Sentivo il suo respiro troppo agitato e credendo che fosse ancora in preda al delirio, la chiamai pronunciando il suo nome sommessamente.

Lei cercò di sollevarsi per voltarsi verso di me, ma non ne aveva la forza.

- Riesci a sentirmi? - le chiesi prendendo la sua mano e stringendogliela per darle coraggio.

Lei aprì appena gli occhi, poi li richiuse per tornare subito dopo a guardarmi di nuovo.

- Questo sarebbe un sì? - le domandai e lei mi rispose un'altra volta chiudendo le palpebre per qualche secondo.

Bastò quel poco a farmi sperare che stesse migliorando e un accorato sorriso si disegnò sulle mie labbra, mentre due lacrime sfuggirono dagli angoli esterni dei miei occhi a rigare il mio volto.

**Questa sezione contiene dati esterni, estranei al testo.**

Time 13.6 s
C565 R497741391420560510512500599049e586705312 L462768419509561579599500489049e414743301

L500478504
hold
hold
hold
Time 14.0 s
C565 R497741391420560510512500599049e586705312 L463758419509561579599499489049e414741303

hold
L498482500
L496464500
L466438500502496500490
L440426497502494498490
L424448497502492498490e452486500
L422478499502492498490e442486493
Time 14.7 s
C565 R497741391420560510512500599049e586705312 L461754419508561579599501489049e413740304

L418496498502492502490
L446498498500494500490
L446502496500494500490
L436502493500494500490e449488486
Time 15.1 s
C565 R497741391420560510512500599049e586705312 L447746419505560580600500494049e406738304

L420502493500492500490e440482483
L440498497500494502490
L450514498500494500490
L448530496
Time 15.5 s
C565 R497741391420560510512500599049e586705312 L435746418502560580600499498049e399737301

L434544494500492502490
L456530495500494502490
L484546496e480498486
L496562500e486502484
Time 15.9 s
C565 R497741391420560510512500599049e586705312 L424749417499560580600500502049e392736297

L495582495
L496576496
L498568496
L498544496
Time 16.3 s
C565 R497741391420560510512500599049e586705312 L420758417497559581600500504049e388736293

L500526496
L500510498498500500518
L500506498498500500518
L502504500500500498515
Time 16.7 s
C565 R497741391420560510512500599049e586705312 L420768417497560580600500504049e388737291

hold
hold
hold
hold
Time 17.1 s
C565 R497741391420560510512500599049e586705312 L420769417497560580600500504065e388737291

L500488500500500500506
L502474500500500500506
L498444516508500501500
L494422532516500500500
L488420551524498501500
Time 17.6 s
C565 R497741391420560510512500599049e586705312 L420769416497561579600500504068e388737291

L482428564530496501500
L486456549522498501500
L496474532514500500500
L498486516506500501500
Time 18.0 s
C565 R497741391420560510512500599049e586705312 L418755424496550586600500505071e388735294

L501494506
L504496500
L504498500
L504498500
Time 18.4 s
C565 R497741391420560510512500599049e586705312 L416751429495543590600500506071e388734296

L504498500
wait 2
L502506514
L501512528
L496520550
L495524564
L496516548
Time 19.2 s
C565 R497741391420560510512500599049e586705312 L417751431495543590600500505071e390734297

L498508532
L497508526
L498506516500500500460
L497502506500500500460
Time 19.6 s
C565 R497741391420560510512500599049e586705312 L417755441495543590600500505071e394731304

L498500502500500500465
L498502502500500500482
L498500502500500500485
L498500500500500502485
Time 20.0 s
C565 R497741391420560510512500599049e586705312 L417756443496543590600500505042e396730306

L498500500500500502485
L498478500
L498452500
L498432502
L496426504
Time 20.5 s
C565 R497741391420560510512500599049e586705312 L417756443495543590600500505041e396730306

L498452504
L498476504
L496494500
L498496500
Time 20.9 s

Non ricordavo nemmeno quando era stata l'ultima volta che avevo pianto, ma non provai nessuna vergogna quando lei mi scrutò incredula, ma al tempo stesso con quello sguardo intenso con cui mi aveva fissato quando mi aveva confessato di essersi innamorata di me.

Quello sguardo la rendeva bellissima, nonostante il pallore e la sofferenza che doveva procurarle la ferita.

La tenni per mano a lungo e solo quando si riaddormentò nuovamente, ebbi il coraggio di esprimere ad alta voce le parole che avrei dovuto dirle, ma che non ebbi di coraggio di pronunciare quando era ancora sveglia: - Ti amo Shirley, ma non ti chiederò mai più di restare con me.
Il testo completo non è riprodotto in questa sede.